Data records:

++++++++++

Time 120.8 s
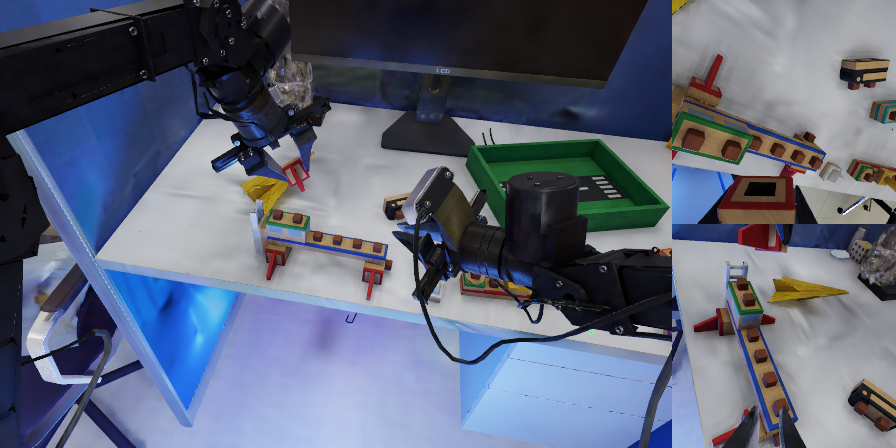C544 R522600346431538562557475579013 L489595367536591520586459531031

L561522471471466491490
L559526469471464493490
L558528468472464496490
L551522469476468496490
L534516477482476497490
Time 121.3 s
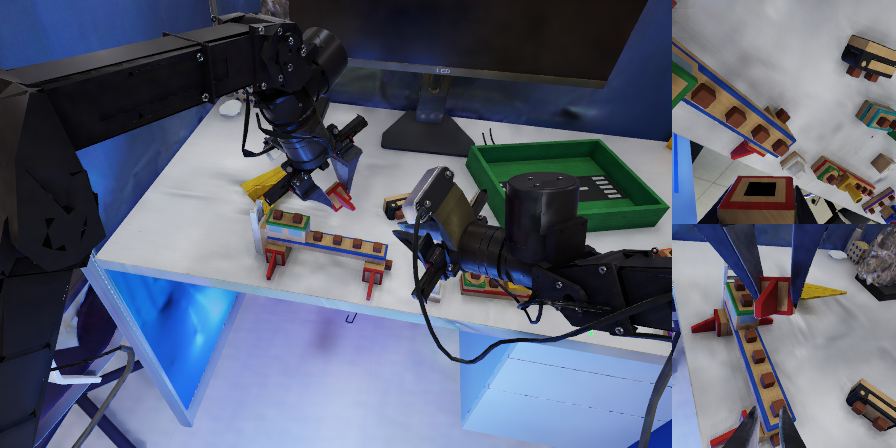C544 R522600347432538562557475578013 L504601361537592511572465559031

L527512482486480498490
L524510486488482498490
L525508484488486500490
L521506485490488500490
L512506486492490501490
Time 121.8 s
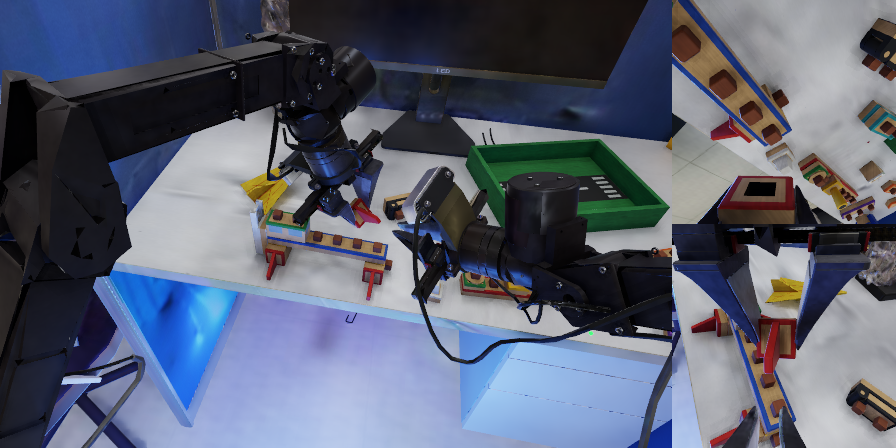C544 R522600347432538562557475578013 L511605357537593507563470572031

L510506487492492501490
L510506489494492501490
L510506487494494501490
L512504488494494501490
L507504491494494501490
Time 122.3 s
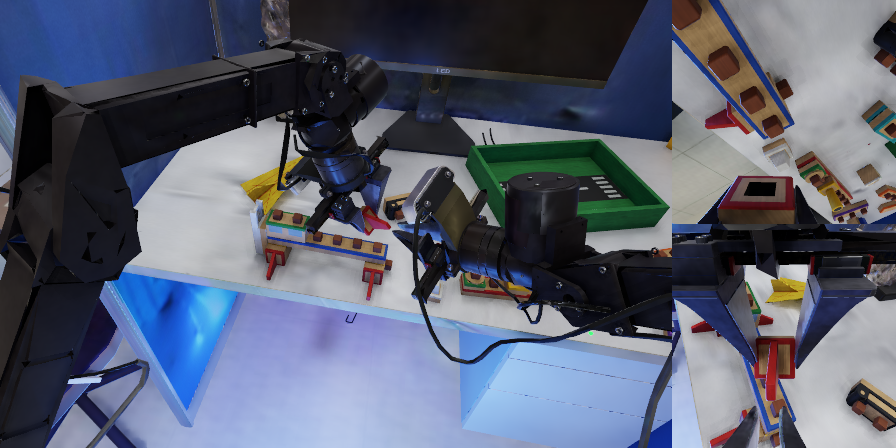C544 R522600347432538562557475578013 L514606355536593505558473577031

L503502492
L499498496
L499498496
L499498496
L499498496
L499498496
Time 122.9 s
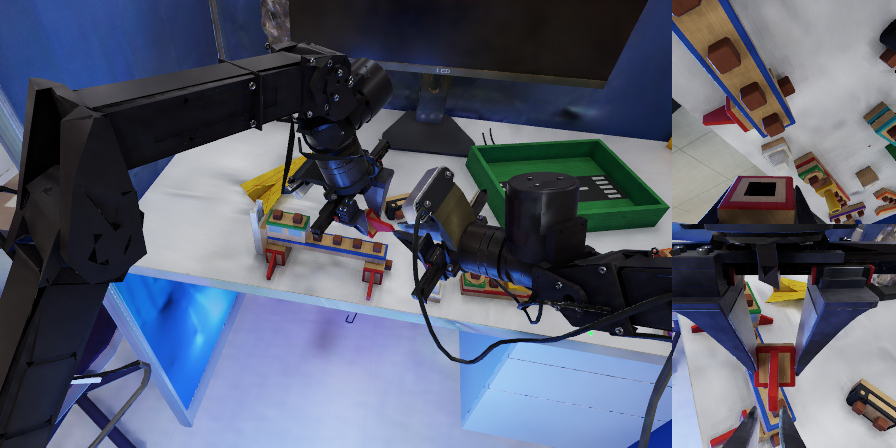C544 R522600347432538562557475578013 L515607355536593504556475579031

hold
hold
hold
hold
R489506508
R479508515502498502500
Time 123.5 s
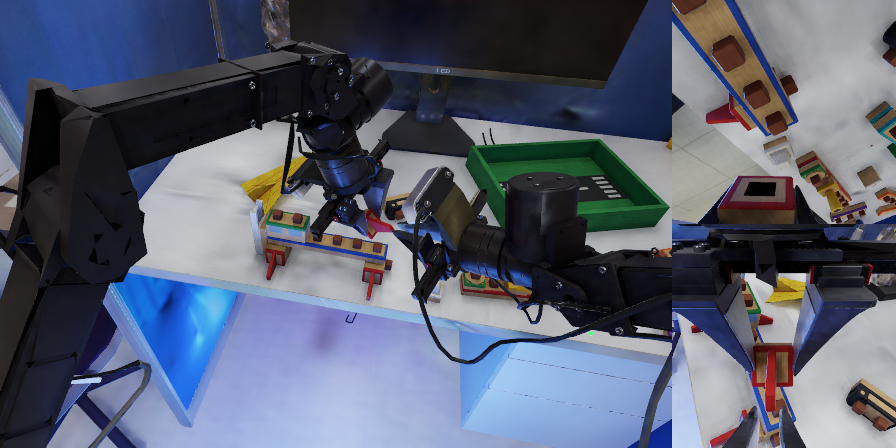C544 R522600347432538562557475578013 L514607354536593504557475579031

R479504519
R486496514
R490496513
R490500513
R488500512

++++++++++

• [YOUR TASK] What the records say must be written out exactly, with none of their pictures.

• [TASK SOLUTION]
Time 120.8 s
C544 R522600346431538562557475579013 L489595367536591520586459531031

L561522471471466491490
L559526469471464493490
L558528468472464496490
L551522469476468496490
L534516477482476497490
Time 121.3 s
C544 R522600347432538562557475578013 L504601361537592511572465559031

L527512482486480498490
L524510486488482498490
L525508484488486500490
L521506485490488500490
L512506486492490501490
Time 121.8 s
C544 R522600347432538562557475578013 L511605357537593507563470572031

L510506487492492501490
L510506489494492501490
L510506487494494501490
L512504488494494501490
L507504491494494501490
Time 122.3 s
C544 R522600347432538562557475578013 L514606355536593505558473577031

L503502492
L499498496
L499498496
L499498496
L499498496
L499498496
Time 122.9 s
C544 R522600347432538562557475578013 L515607355536593504556475579031

hold
hold
hold
hold
R489506508
R479508515502498502500
Time 123.5 s
C544 R522600347432538562557475578013 L514607354536593504557475579031

R479504519
R486496514
R490496513
R490500513
R488500512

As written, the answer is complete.